The application from which the user clicked on the link, with the values being Email, Office and Teams

NetworkMessageId

The unique identifier for the email that contains the clicked link, generated by Microsoft 365

 

IPAddress

 

Public IP address of the device from which the user clicked on the link

ThreatTypes

 

Verdict at the time of click, which tells whether the URL led to malware, phish or other threats

DetectionMethods

Detection technology which was used to identify the threat at the time of click

IsClickedThrough

Indicates whether the user was able to click through to the original URL or was not allowed

UrlChain

For scenarios involving redirections, it includes URLs present in the redirection chain

ReportId

This is the unique identifier for a click event.

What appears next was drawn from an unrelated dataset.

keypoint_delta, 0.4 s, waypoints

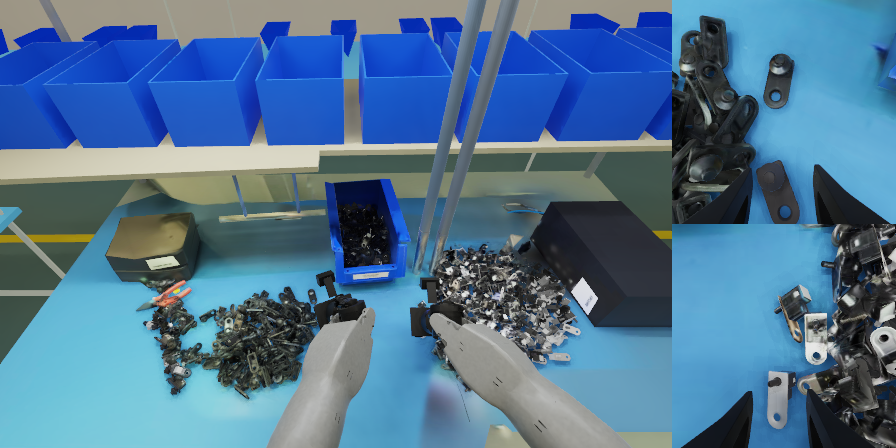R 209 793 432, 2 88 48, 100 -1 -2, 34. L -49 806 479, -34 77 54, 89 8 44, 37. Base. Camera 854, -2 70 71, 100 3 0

Note that for clickthrough scenarios, report ID would have same value, and therefore it should be used to correlate a click event.

 

Here are a few useful sample queries that can help your security teams get started:

 

 

 

 

 

// Search for malicious links where user was allowed to proceed through. 
UrlClickEvents
| where ActionType == "ClickAllowed" or IsClickedThrough !="0"
| where ThreatTypes has "Phish"
| summarize by ReportId, IsClickedThrough, AccountUpn, NetworkMessageId, ThreatTypes, Timestamp

 

 

 

 

 

 

 

// For email clicks, join URLClickEvents with EmailEvents and EmailPostDeliveryEvents based on NetworkMessageId to determine clickthroughs, potential deliveries through User/Tenant overrides and detection details
UrlClickEvents
| where ThreatTypes has "Phish"
| join EmailEvents on NetworkMessageId,  $left.AccountUpn == $right.RecipientEmailAddress
| project Timestamp, Url, ActionType, AccountUpn, ReportId, NetworkMessageId, ThreatTypes, IsClickedThrough, DeliveryLocation, OrgLevelAction, UserLevelAction

 

 

 

 

 

 

 

// Determining top clicks by URL and the corresponding Safe Links actions on each click along with user clickthrough 
UrlClickEvents
| where Timestamp > ago(7d)
| extend UrlBlocked = ActionType has_any("ClickBlocked")
| extend UrlAllowed = ActionType has_any('ClickAllowed')
| extend UrlPendingVerdict = ActionType has_any('UrlScanInProgress')
| extend ErrorPage = ActionType has_any('UrlErrorPage')
| summarize Blocked = countif(UrlBlocked), Allowed = countif(UrlAllowed), PendingVerdict = countif(UrlPendingVerdict), 
Error = countif(ErrorPage), ClickedThrough = countif(IsClickedThrough)  by Url

 

 

 

 

 

 

 

// Merging Defender for Office 365 click data with Endpoint data
UrlClickEvents
| extend Host = tostring(parse_url(Url).Host)
| join (DeviceNetworkEvents) on $left.Host == $right.RemoteUrl and $left.AccountUpn == $right .InitiatingProcessAccountUpn
| where (Timestamp - Timestamp1) between (0min .. 2min)
You could then join this to get the full device timeline

 

 

 

 

 

 

User clickthrough is a configurable setting in the Safe Links policies (see Do not allow users to click through to original URL, and read more over here: Safe Links settings.)

 

Note that for Teams and Office 365 clicks, NetworkMessageID contains a system generated GUID, and does not map to a Teams/Office 365 entity as of today. Also note that the client IP information is only available for email-based clicks, and is not available for Teams or Office 365 clicks currently.  We are looking to update these for Teams by the end of this quarter. The account UPN information is available for email and Teams based clicks and is not available for a subset of Office 365 clicks currently. It should be updated by the end of this quarter.

 

 

Do you have questions or feedback about Microsoft Defender for Office 365? Engage with the community and Microsoft experts in the Defender for Office 365 forum.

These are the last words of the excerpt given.